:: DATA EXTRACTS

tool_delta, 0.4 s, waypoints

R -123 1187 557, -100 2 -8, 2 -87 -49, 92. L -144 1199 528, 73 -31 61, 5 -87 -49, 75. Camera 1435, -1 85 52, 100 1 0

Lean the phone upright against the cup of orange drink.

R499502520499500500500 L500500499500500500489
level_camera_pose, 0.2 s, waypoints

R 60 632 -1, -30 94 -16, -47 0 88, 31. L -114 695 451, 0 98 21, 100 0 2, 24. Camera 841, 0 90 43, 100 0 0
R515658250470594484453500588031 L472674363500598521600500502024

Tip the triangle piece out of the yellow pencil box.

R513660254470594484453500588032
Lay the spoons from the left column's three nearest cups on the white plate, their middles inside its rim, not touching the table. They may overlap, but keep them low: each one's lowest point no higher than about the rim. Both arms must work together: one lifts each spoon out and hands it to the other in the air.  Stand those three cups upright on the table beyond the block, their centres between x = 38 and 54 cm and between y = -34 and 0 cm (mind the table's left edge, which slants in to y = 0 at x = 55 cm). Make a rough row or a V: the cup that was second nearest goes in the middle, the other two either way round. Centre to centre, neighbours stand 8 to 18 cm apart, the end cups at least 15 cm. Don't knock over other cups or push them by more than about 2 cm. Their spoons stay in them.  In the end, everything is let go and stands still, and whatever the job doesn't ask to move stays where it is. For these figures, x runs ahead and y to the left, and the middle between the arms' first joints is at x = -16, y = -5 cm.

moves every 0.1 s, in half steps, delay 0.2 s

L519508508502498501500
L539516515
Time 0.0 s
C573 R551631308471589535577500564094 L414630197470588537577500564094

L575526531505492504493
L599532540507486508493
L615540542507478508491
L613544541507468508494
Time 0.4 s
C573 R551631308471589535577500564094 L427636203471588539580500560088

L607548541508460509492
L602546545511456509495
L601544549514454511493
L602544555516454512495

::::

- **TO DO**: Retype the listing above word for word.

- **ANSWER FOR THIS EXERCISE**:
tool_delta, 0.4 s, waypoints

R -123 1187 557, -100 2 -8, 2 -87 -49, 92. L -144 1199 528, 73 -31 61, 5 -87 -49, 75. Camera 1435, -1 85 52, 100 1 0

Lean the phone upright against the cup of orange drink.

R499502520499500500500 L500500499500500500489
level_camera_pose, 0.2 s, waypoints

R 60 632 -1, -30 94 -16, -47 0 88, 31. L -114 695 451, 0 98 21, 100 0 2, 24. Camera 841, 0 90 43, 100 0 0
R515658250470594484453500588031 L472674363500598521600500502024

Tip the triangle piece out of the yellow pencil box.

R513660254470594484453500588032
Lay the spoons from the left column's three nearest cups on the white plate, their middles inside its rim, not touching the table. They may overlap, but keep them low: each one's lowest point no higher than about the rim. Both arms must work together: one lifts each spoon out and hands it to the other in the air.  Stand those three cups upright on the table beyond the block, their centres between x = 38 and 54 cm and between y = -34 and 0 cm (mind the table's left edge, which slants in to y = 0 at x = 55 cm). Make a rough row or a V: the cup that was second nearest goes in the middle, the other two either way round. Centre to centre, neighbours stand 8 to 18 cm apart, the end cups at least 15 cm. Don't knock over other cups or push them by more than about 2 cm. Their spoons stay in them.  In the end, everything is let go and stands still, and whatever the job doesn't ask to move stays where it is. For these figures, x runs ahead and y to the left, and the middle between the arms' first joints is at x = -16, y = -5 cm.

moves every 0.1 s, in half steps, delay 0.2 s

L519508508502498501500
L539516515
Time 0.0 s
C573 R551631308471589535577500564094 L414630197470588537577500564094

L575526531505492504493
L599532540507486508493
L615540542507478508491
L613544541507468508494
Time 0.4 s
C573 R551631308471589535577500564094 L427636203471588539580500560088

L607548541508460509492
L602546545511456509495
L601544549514454511493
L602544555516454512495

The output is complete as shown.